Eye-Fi’s Mobi SD card sends images straight to a phone or tablet

EyeFi's Mobi SD card sends images straight to a phone or tablet

When Eye-Fi first launched its wireless SD cards back in 2006, most of us weren’t carrying smartphones, much less tablets. At the time, the idea was to send your photos straight from your camera to your PC, where you could run slideshows or upload them to the cloud (if you were already into that sort of thing). Lately, though, Eye-Fi has been forced to rethink its product: the company just announced the Mobi, a $50 Class 10 card that sends images directly to your mobile device, bypassing the computer altogether. Designed for people already used to storing pics on phones and tablets, it works with a free iOS / Android app that acts as an image viewer. To set it up, you enter a 10-digit activation code included in the packaging, which you can use with as many gadgets as you like. After that, the card will continuously send photos and video to your device. And because the Mobi is a hotspot unto itself, your gear doesn’t all need to be on the same network, or even in range of a router.

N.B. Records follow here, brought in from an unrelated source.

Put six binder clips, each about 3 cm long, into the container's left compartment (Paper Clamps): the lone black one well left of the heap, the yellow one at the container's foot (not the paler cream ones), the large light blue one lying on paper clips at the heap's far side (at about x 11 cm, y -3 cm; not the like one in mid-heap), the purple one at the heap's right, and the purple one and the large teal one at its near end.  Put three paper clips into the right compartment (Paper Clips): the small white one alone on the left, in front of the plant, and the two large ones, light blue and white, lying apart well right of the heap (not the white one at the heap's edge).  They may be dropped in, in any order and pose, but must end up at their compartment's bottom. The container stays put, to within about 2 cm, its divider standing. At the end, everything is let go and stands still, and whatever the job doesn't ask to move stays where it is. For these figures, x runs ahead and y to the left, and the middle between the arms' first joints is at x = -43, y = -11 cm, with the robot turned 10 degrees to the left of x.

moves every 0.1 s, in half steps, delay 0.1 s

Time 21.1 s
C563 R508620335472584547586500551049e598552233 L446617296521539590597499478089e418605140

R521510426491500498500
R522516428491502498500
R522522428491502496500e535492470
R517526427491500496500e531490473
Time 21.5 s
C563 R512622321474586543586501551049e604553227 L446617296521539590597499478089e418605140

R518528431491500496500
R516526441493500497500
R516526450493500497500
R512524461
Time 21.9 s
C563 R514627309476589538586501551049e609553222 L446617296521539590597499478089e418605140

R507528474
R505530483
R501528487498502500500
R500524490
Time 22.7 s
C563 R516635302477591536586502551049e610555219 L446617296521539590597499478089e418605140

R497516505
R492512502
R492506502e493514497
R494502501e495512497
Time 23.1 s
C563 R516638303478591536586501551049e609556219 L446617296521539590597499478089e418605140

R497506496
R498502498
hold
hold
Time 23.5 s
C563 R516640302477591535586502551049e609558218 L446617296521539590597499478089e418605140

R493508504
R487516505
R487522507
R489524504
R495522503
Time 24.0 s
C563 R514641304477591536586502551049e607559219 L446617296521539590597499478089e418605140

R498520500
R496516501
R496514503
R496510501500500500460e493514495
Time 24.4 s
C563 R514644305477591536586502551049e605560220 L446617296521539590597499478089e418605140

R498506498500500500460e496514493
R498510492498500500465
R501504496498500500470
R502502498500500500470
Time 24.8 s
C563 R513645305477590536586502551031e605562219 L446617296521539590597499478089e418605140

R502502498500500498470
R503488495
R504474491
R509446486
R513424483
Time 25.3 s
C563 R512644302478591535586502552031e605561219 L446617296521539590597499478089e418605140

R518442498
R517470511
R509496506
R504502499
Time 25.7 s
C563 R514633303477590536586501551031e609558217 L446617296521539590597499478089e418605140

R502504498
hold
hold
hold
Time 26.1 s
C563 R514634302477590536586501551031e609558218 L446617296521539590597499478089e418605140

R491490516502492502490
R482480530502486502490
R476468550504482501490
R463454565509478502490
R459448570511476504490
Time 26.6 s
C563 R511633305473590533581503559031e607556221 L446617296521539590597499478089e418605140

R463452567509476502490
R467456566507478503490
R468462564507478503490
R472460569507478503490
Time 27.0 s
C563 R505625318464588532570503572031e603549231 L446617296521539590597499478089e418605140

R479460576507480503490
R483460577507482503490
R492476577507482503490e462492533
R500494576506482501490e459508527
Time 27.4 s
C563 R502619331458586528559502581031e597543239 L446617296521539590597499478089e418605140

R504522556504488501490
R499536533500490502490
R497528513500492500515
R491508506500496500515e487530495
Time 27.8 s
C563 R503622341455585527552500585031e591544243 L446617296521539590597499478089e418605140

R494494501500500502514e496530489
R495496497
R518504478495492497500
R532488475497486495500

The Mobi is available today, priced at $50 for 8GB and $80 for 16GB. For those of you who expect to do some heavy-duty editing, you can still buy Eye-Fi’s existing X2 cards, which send images to PCs, and can handle both RAW and JPEG. Additionally, those pro-level cards can be configured to send different file formats to different locations. If that seems like overkill, though, the Mobi might be the better option — it’s not like you can’t eventually get those photos off your phone, right?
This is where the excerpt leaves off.